Our body sensations are very closely linked to our feelings and emotions. Anxiety causes a rapid heart rate, and increased shallow breathing, as well as sometimes affecting digestion.
Many of our body’s reactions help people to notice and understand emotions including feelings of tension and relaxation.
These feelings can sometimes be confusing and worrying and can sometimes be linked to difficulties with control of the bowel and bladder.
There is increasing understanding about the complex interaction of body signals, emotions and learning in children.
It is important to understand the impact of internal sensations on children’s toilet training and take these into consideration to tailor programmes to meet their specific needs.
We are also learning more about this and this will be helpful for children and families in future.
Children with autism
Autistic children with sensory difficulties may have more difficulty in understanding and noticing their body signals. It can take them longer to make sense of what they mean. If this is not appreciated it can be mistaken for laziness or lack of co-operation.

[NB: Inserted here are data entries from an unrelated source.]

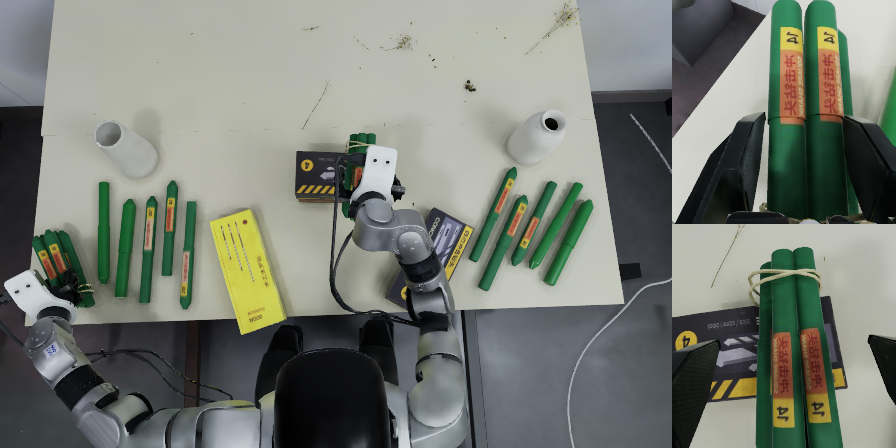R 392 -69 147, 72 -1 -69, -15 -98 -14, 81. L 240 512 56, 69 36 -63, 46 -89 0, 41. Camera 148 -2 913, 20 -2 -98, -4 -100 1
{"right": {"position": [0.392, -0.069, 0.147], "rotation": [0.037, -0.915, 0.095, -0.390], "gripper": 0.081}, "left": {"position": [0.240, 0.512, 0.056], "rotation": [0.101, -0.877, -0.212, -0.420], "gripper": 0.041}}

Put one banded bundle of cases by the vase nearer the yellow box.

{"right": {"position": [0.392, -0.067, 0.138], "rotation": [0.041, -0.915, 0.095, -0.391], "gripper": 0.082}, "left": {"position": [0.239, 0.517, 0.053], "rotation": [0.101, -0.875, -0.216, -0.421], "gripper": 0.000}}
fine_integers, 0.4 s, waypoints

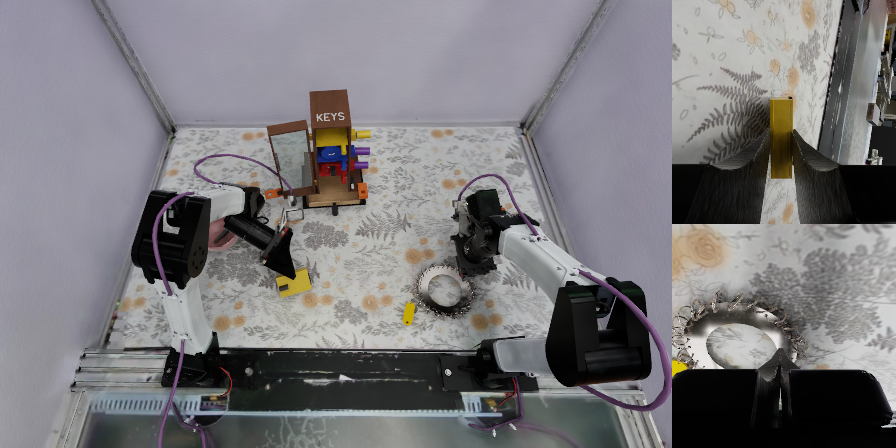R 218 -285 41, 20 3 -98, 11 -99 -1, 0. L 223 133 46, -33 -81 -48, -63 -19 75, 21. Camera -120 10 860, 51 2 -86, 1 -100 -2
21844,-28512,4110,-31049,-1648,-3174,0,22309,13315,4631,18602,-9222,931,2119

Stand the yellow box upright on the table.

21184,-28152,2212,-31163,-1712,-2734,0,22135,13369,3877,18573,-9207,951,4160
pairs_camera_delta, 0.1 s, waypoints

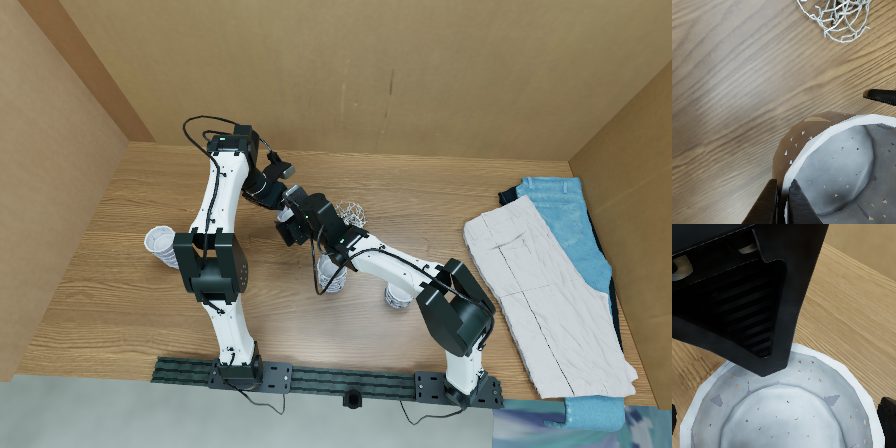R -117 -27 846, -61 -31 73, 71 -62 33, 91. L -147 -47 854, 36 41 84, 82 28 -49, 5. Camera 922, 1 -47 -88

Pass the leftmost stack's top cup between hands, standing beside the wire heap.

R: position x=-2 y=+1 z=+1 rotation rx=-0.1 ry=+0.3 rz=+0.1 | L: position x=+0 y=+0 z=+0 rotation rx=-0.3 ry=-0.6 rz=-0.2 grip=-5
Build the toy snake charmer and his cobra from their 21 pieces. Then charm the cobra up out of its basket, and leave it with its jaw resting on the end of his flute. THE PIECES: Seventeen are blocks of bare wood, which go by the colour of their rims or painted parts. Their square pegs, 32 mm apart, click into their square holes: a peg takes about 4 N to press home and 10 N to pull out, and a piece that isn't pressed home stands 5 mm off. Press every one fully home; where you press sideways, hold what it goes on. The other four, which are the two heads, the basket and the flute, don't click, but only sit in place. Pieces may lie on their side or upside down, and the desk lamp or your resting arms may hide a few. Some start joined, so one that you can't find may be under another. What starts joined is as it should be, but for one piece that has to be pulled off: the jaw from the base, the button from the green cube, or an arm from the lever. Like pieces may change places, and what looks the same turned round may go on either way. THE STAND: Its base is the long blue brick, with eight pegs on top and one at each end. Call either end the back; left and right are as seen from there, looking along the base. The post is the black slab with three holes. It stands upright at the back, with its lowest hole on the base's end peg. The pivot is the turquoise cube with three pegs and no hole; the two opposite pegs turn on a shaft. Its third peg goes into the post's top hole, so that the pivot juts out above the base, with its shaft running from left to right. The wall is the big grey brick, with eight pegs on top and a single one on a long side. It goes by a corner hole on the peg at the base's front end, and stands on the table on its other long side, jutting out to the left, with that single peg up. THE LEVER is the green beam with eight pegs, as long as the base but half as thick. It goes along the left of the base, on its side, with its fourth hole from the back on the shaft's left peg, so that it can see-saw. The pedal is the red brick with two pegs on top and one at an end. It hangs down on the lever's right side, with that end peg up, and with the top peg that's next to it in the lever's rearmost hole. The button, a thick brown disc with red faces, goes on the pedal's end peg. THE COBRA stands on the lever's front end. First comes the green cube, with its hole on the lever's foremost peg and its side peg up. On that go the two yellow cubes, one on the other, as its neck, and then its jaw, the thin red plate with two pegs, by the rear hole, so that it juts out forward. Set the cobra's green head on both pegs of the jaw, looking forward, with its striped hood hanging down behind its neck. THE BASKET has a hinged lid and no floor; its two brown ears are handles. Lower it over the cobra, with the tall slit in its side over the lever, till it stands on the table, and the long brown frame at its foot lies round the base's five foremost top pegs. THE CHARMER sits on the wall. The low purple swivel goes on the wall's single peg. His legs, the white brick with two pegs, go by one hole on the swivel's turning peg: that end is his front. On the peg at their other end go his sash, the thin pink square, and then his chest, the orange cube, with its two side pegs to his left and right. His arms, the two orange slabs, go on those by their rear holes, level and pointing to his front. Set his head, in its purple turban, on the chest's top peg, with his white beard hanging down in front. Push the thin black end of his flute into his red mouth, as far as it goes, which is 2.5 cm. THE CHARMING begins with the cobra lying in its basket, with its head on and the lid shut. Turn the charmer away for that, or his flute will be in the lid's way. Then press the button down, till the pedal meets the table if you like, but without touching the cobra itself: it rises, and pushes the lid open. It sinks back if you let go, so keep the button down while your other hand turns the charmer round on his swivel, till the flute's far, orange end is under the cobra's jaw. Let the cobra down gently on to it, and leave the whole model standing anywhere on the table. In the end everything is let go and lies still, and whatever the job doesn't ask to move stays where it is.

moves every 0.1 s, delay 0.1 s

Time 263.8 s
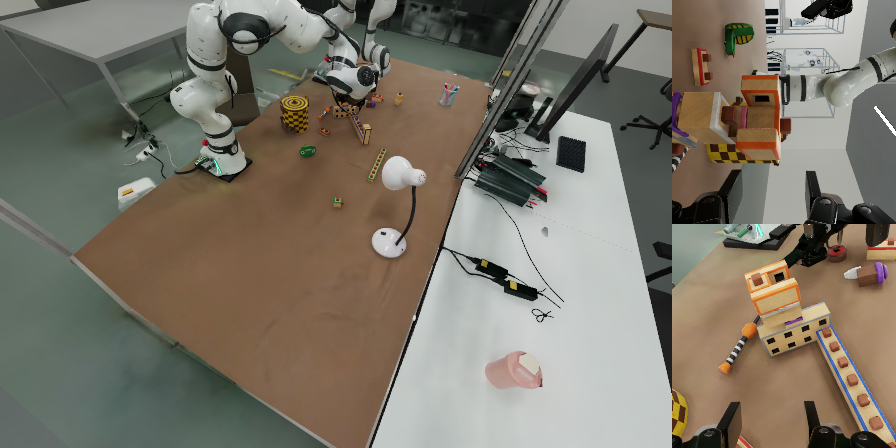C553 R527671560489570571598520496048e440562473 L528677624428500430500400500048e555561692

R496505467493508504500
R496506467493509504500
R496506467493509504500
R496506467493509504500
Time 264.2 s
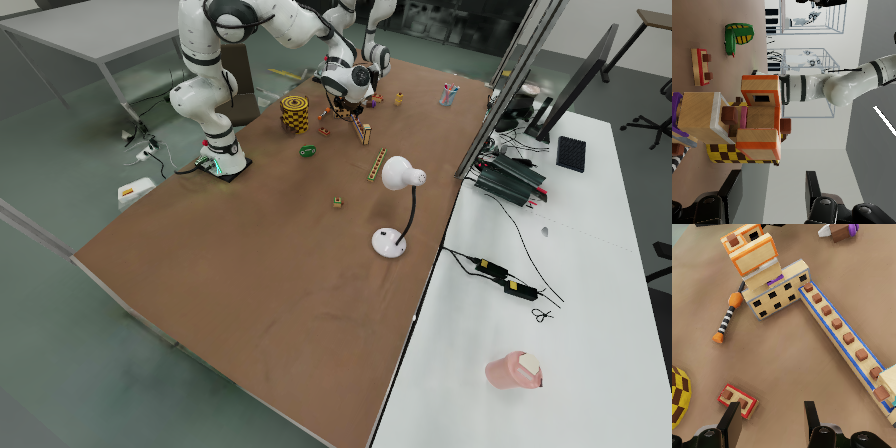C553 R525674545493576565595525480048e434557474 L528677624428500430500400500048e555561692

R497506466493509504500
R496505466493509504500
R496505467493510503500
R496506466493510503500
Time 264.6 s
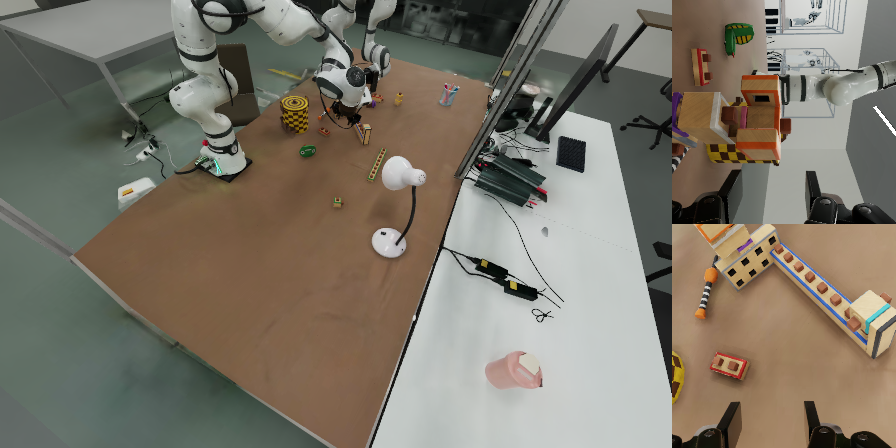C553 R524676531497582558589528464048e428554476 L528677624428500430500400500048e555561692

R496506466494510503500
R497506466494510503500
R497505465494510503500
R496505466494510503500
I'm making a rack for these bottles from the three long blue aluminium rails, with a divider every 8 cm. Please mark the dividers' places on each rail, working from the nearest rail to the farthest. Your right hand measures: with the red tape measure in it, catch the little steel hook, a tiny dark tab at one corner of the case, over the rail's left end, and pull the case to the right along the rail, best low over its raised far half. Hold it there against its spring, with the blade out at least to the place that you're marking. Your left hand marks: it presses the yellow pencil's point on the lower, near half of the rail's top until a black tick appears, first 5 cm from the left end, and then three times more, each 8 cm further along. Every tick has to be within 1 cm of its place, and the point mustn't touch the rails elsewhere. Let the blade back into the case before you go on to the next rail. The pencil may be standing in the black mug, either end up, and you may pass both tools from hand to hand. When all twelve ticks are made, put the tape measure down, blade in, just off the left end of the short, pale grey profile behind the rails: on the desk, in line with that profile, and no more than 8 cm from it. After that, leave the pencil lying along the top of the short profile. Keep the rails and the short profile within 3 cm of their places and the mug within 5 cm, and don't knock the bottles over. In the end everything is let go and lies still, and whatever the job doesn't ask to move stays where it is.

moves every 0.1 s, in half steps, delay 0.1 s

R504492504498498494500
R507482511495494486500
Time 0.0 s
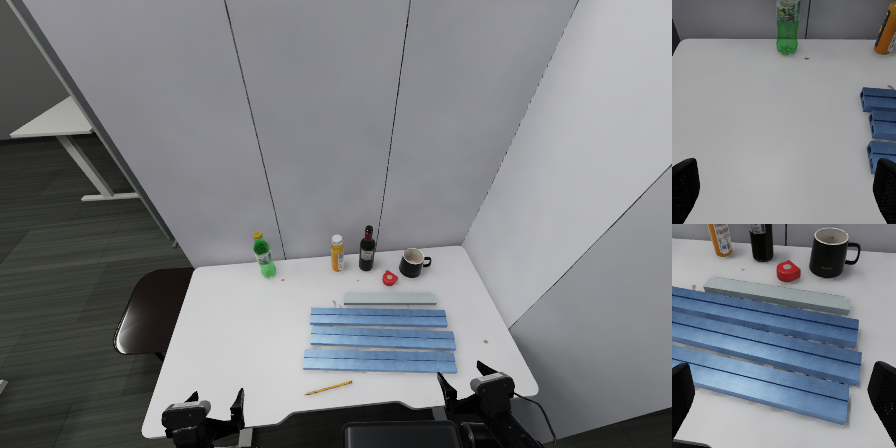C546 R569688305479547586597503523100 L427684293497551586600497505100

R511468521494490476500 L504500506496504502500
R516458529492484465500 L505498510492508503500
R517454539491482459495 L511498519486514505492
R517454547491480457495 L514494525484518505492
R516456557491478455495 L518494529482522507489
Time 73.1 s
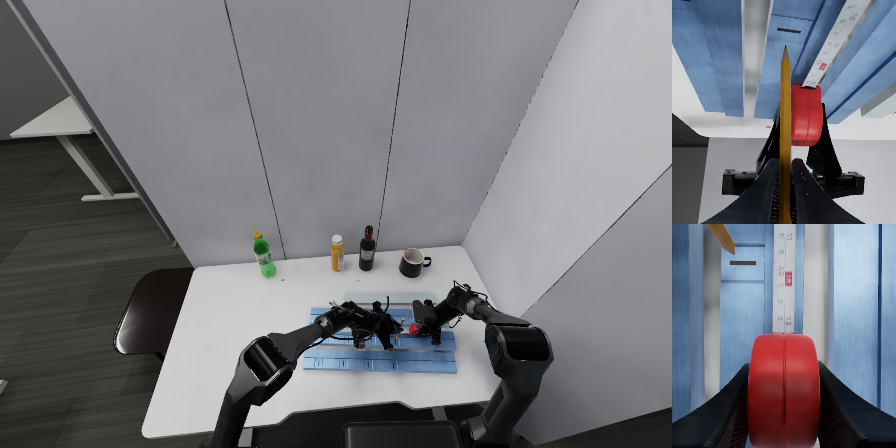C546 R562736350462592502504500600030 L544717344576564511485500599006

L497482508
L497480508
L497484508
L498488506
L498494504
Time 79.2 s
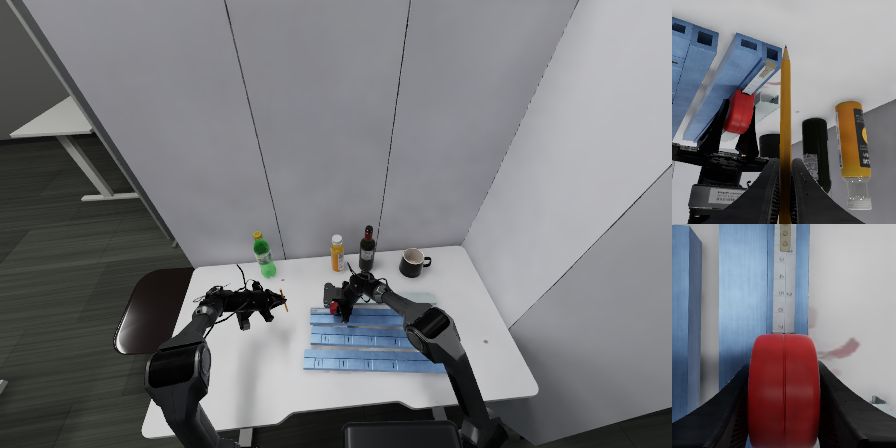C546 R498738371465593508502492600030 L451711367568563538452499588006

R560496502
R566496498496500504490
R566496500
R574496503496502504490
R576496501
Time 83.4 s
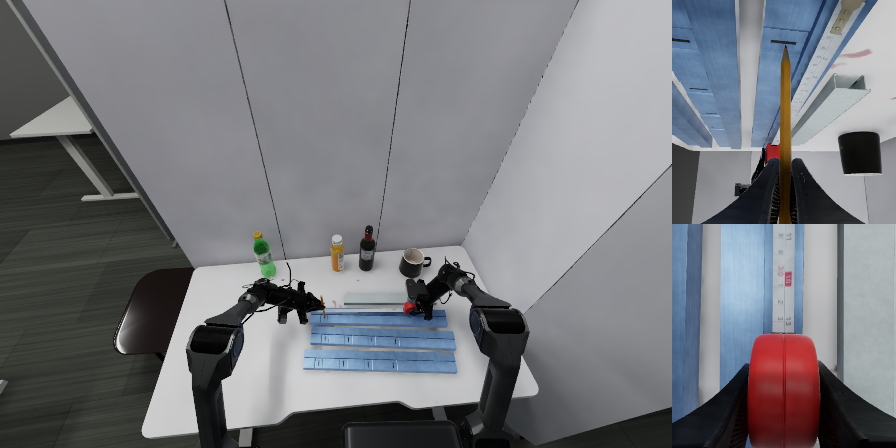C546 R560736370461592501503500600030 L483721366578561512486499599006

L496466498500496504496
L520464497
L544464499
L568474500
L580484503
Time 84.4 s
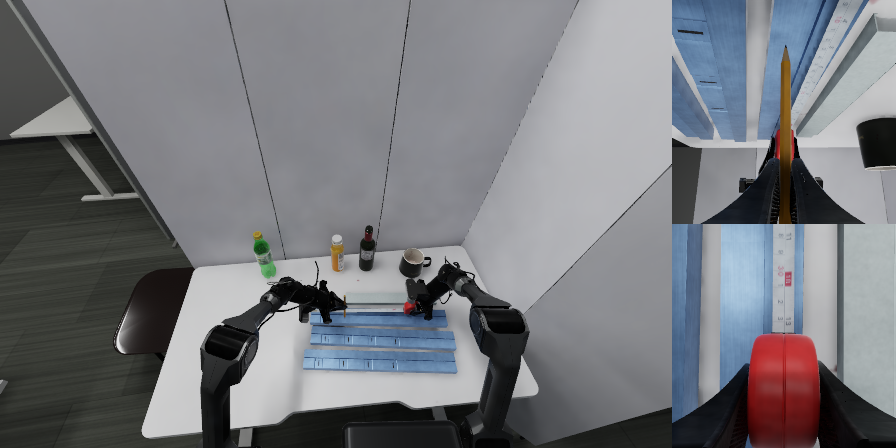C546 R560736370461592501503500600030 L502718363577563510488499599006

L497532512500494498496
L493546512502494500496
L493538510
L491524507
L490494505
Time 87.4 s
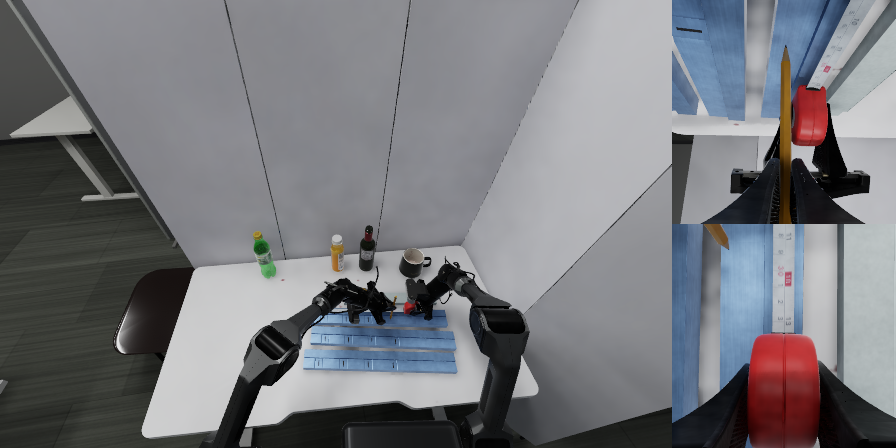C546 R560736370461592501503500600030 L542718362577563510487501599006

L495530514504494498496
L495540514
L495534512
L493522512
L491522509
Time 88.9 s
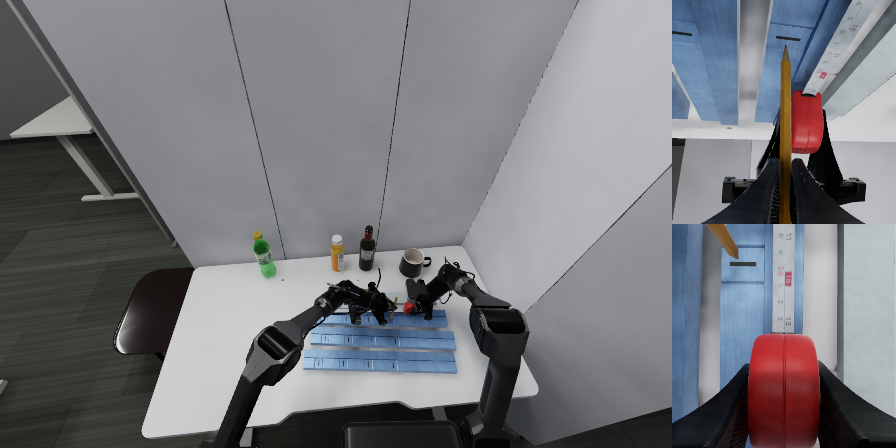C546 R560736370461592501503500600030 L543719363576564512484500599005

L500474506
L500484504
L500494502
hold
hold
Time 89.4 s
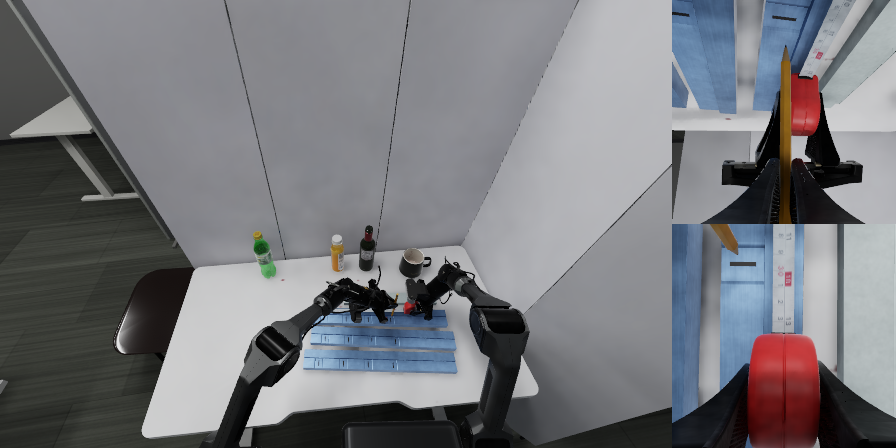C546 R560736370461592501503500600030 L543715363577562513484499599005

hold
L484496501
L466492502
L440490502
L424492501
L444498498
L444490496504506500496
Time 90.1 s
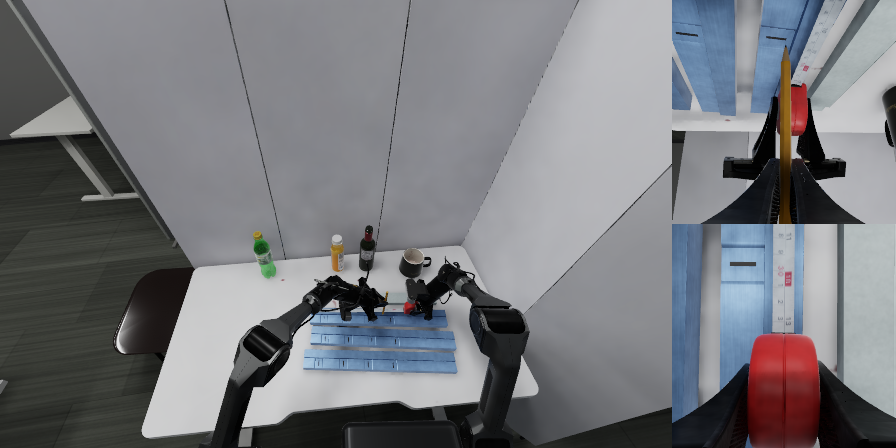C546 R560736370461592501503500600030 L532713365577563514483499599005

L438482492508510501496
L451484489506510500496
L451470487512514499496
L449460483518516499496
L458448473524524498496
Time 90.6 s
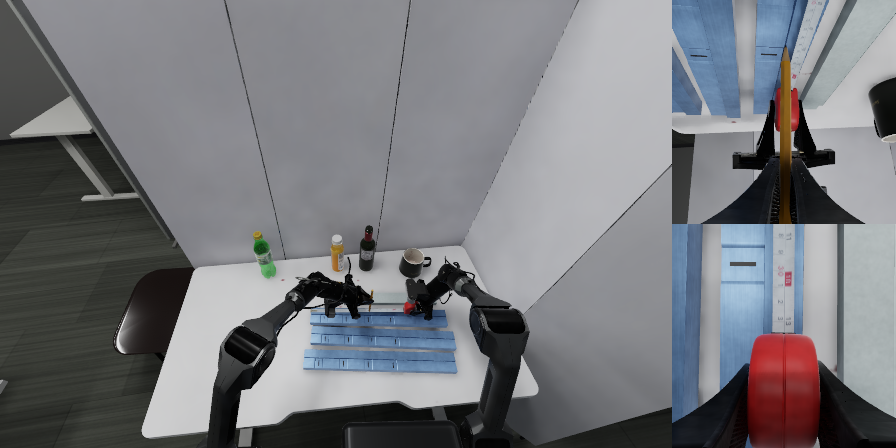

These children may need more help and prompts to achieve a reliable awareness of toileting needs and become clean and dry.
They do usually achieve this, but it may be more difficult and they often need more support.
How to help children understand their sensations
- Identify and understand how a child is feeling and responding
- Talk to children and help them understand how their body is feeling.
- Help them understand how their body works, videos, pictures and stories can help
- Help them to understand the difference between the feelings of normal bowel activity, discomfort and pain
- Explore the size of pain and discomfort, with showing with their hands the size; score out of 10-; a bit, a lot, loads, huge.
- If children are having difficulty noticing and understanding their body sensations:
- Link body feelings to routines and other activities, e.g. we sit on the toilet before football, or play time.
- Use other cues reminders and prompts e.g. picture cues alarms, vibrating watches
- Reward effort as much as success
Older children and teenagers
Body awareness can cause problem for older children. It is never too late to help children tune into their body sensations.
Ways to do this include:
Talking to your child and helping them practice noticing how their body is feeling.
Some children enjoy the ‘be a scientist’ approach to keep a record of their wee and poo and their sensations, which may help their understanding.
Help may be needed for some such as with timers or visual cues, and reminders linked to day time routines.
Body awareness signals may be more difficult to notice as social and educational demands increase as young people grow older. Increased internal body signals can also occur with anxiety, especially about toilets and be linked to holding in the wee and poo, or sometimes going to the toilet more often. Understanding this can be helpful to work out solutions.
Research has found that children don’t receive as many sensations from neurological receptor stimuli in the brain when they are absorbed in activities, such as when playing on computer games.
This may be linked to the body awareness sensations being more subtle. Sensations from inside our bodies may not be as intense as other sensations and may be more difficult to notice.